A divulgação da notícia, na edição impressa da Folha e na Folhaweb – nossa edição digital – quase que monopolizou a atenção dos leitores. A edição impressa esgotou rapidamente e os acessos à edição eletrônica bateram todos os recordes. No total, as visitas à Folhaweb bateram mais de 130 mil acessos durante o dia; e à notícia propriamente dita chegou a mais de 60.000. Foi um dia atípico uma vez que, em média mensal diária, esses acessos ficam em torno de 65.000. Em outras palavras, nossa população parece particularmente interessada nessa cobertura da violência que se abate sobre o Brasil.

No Brasil, não foi muito diferente. No começo do dia, todas as grandes redes de rádio e televisão do país pararam com outras pautas para tratar quase que exclusivamente de um sequestro de um ônibus especial que levava passageiros da Baixada Fluminense para a cidade do Rio de Janeiro. O veículo e os passageiros ficaram parados sobre a ponte Rio-Niterói durante mais de três horas; e o sequestro terminou com o sequestrador abatido a tiros por um atirador de elite da Polícia Militar do Rio de Janeiro. Foi o assunto do dia. Nas redes sociais e na imprensa tradicional quase não se falou de outra coisa.

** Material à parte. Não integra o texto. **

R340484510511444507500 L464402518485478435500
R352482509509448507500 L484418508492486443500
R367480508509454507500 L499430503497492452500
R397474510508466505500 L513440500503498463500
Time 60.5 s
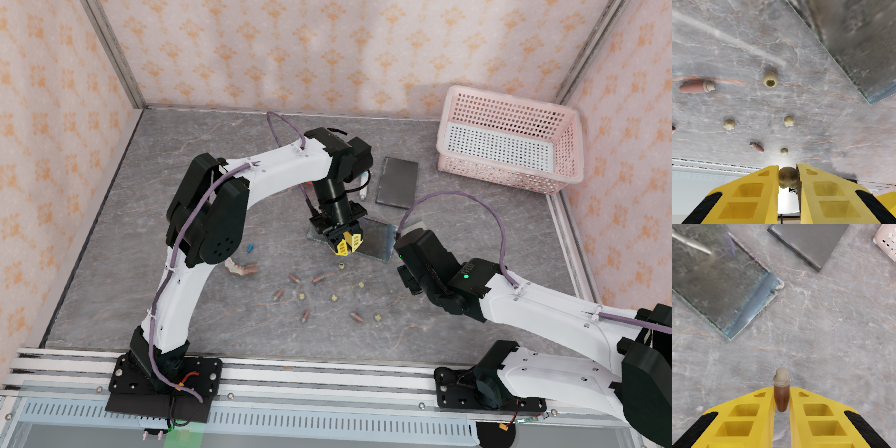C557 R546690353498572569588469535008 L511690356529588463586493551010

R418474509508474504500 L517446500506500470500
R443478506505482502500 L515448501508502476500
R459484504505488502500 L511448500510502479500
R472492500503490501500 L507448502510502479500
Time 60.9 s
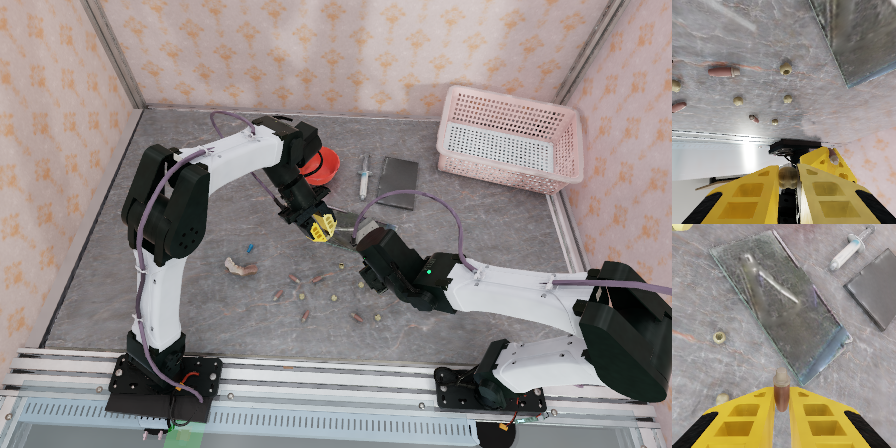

E o que isso tem de ruim em ambos os cenários, o de Roraima e o do Brasil? Na verdade, é tudo uma questão de prioridade. Se os brasileiros e as brasileiras dedicassem a mesma atenção a problemas como a reforma da previdência; a reforma tributária; a guerra que os criminosos de colarinho branco estão travando contra a Lava Jato; as discussões sobre a política ambiental no país, especialmente em relação à Amazônia; a questão do pacto federativo – a distribuição dos recursos entre União, estados e municípios –; e sobre educação e saúde, por certo o Brasil seria um país melhor.

CPI 1

O presidente da Assembleia Legislativa, deputado Jalser Renier (SD), surpreendeu o público presente, ontem, durante a sessão ordinária daquela Casa, e até mesmo alguns parlamentares, ao responder aos discursos inflamados dos deputados Betânia Almeida (PV) e Nilton Sindpol (PATRI), e anunciou que vai sim instalar a CPI da Saúde nos próximos dias.

CPI 2

Jalser Renier explicou que o pedido para abertura da Comissão Parlamentar de Inquérito, assinado por vários deputados, segue sua tramitação normal, passando pela Procuradoria Jurídica da Casa, mas que deve voltar para o plenário já com a indicação para sua composição, respeitando a proporcionalidade de blocos partidários, como reza a Constituição.

CPI 3

Não se sabe se foi reflexo do anúncio feito por Jalser Renier durante a transmissão ao vivo pela TV Assembleia e por redes sociais, mas logo ainda no começo da tarde de ontem, deputados da base aliada, que reclamavam estar sendo desprezados pelo Governo, passaram a ser assediados por emissários do Palácio Hélio Campos para tratar justamente da CPI da Saúde.

DE LADO

Um dos deputados que se queixou do tratamento dado pelo Governo do Estado aos membros da base aliada foi Jeferson Alves (PTB), que subiu à tribuna e disse que em momentos de crise e "para pegar vaias" já foi convidado ao Palácio, mas que em momentos de boas notícias, foi esquecido. Segundo ele, falta comunicação entre o governo Denarium e seus aliados, que só sabem do que acontece pelas redes sociais.

CONCURSOS

A boa nova a que Jeferson Alves se referiu na tribuna foi o anúncio feito pela Comunicação do Governo, nas redes sociais, de que Antonio Denarium assinou um decreto possibilitando a continuação da segunda etapa do concurso público da Polícia Militar. Jeferson aproveitou para lembrar que a medida só foi possível devido a emendas parlamentares autorizadas pelos próprios deputados e articulada pelo presidente Jalser Renier, a quem parabenizou.

EDUCAÇÃO 

Outro assunto que rendeu na sessão da Assembleia Legislativa, de ontem, foi uma manifestação realizada por moradores do bairro 13 de Setembro contra o fechamento de uma escola, e que teve a participação dos deputados Evangelista Siqueira (PT) e Nilton Sindpol (PATRI), no final de semana. O Governo do Estado publicou um print com a foto dos parlamentares e um carimbo de Fake News em suas redes sociais oficiais, e o fato foi repudiado pelos deputados.